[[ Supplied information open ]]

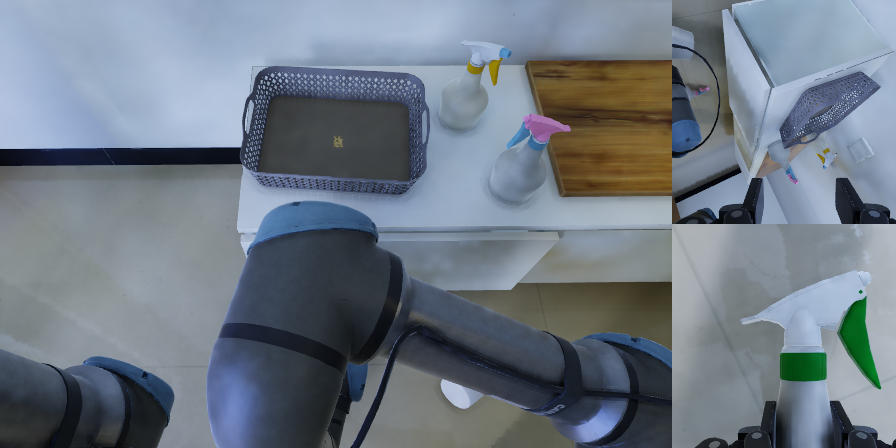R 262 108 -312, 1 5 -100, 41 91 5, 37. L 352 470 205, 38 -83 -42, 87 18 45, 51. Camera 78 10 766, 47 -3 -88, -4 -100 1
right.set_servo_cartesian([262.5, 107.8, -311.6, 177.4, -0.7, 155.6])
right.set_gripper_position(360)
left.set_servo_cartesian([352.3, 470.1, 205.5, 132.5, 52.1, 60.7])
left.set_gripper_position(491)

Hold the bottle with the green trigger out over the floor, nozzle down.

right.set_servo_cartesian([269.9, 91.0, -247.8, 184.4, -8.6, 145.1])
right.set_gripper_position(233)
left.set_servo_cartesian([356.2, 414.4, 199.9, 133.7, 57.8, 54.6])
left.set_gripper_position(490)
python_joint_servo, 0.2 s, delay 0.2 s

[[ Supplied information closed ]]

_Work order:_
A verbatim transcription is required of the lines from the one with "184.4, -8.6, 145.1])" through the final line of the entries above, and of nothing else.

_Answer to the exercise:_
right.set_servo_cartesian([269.9, 91.0, -247.8, 184.4, -8.6, 145.1])
right.set_gripper_position(233)
left.set_servo_cartesian([356.2, 414.4, 199.9, 133.7, 57.8, 54.6])
left.set_gripper_position(490)
python_joint_servo, 0.2 s, delay 0.2 s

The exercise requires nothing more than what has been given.